Devane Russell, Shinoda Wataru, Moore Preston B, Klein Michael L
Center for Molecular Modeling and Department of Chemistry, University of Pennsylvania, 231 South 34th Street, Philadelphia, PA 19104-6323.
J Chem Theory Comput. 2009 Aug 11;5(8):2115-2124. doi: 10.1021/ct800441u.
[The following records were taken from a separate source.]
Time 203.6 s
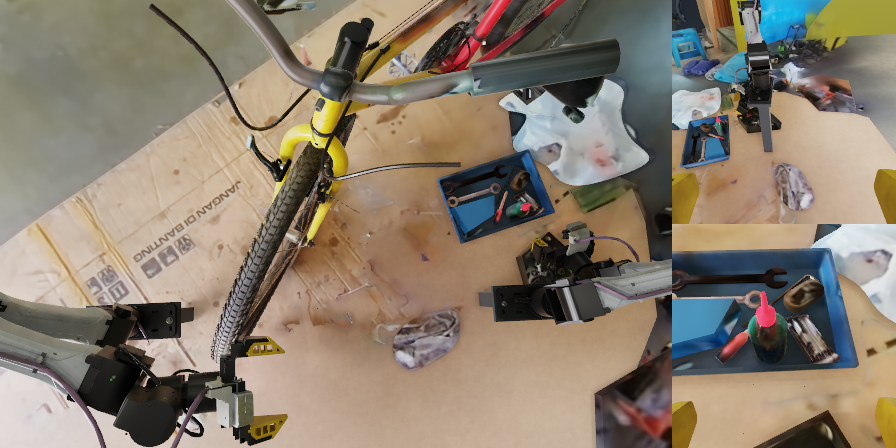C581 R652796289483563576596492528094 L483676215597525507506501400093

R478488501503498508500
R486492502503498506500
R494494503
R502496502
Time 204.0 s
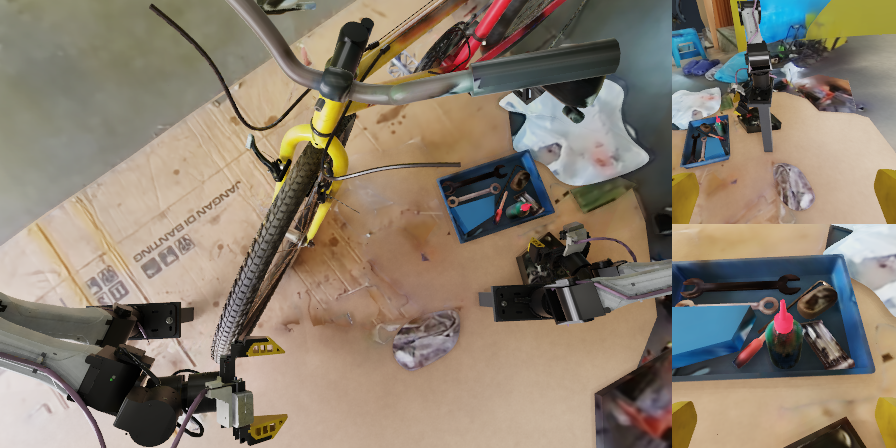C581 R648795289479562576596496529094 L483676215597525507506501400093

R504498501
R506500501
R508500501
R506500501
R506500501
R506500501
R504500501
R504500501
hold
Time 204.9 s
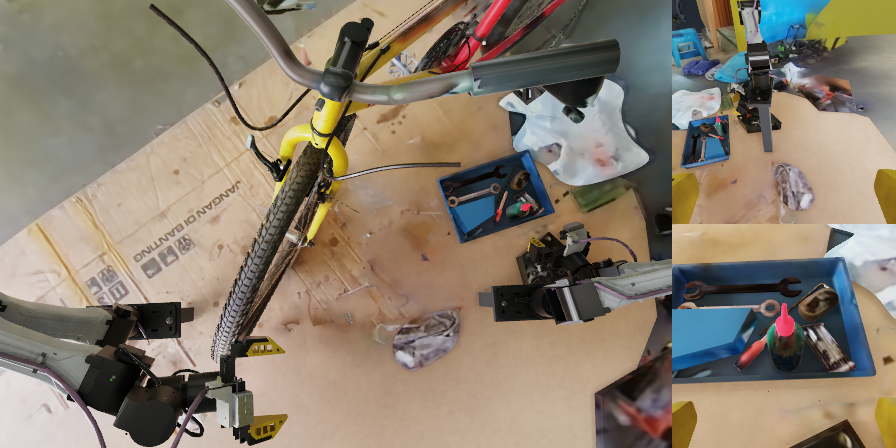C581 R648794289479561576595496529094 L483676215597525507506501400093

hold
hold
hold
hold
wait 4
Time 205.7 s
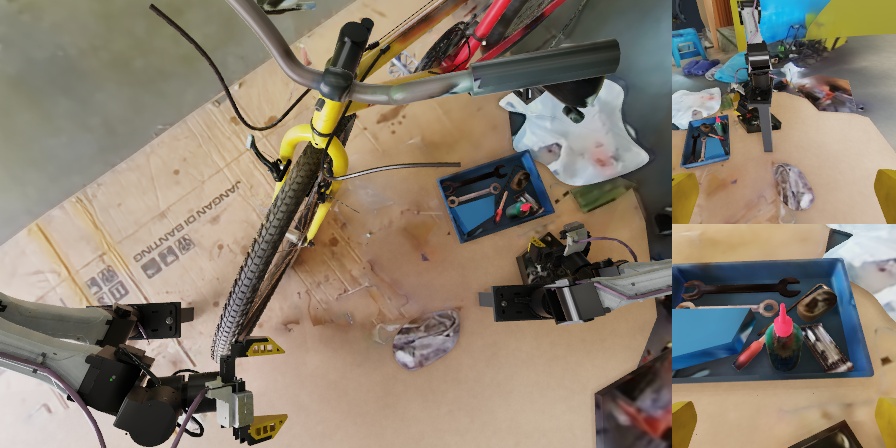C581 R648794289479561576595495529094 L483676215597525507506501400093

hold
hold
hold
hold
The large quantity of protein sequences being generated from genomic data has greatly outpaced the throughput of experimental protein structure determining methods and consequently brought urgency to the need for accurate protein structure prediction tools. Reduced resolution, or coarse grained (CG) models, have become a mainstay in computational protein structure prediction perfoming among the best tools available. The quest for high quality generalized CG models presents an extremely challenging yet popular endeavor. To this point, a CG based interaction potential is presented here for the naturally occurring amino acids. In the present approach, three to four heavy atoms and associated hydrogens are condensed into a single CG site. The parameterization of the site-site interaction potential relies on experimental data thus providing a novel approach that is neither based on all-atom (AA) simulations nor experimental protein structural data. Specifically, intermolecular potentials, which are based on Lennard-Jones (LJ) style functional forms, are parameterized using thermodynamic data including surface tension and density. Using this approach, an amino acid potential dataset has been developed for use in modeling peptides and proteins. The potential is evaluated here by comparing the solvent accessible surface area (SASA) to AA representations and ranking of protein decoy data sets provided by Decoys 'R' Us. The model is shown to perform very well compared to other existing prediction models for these properties.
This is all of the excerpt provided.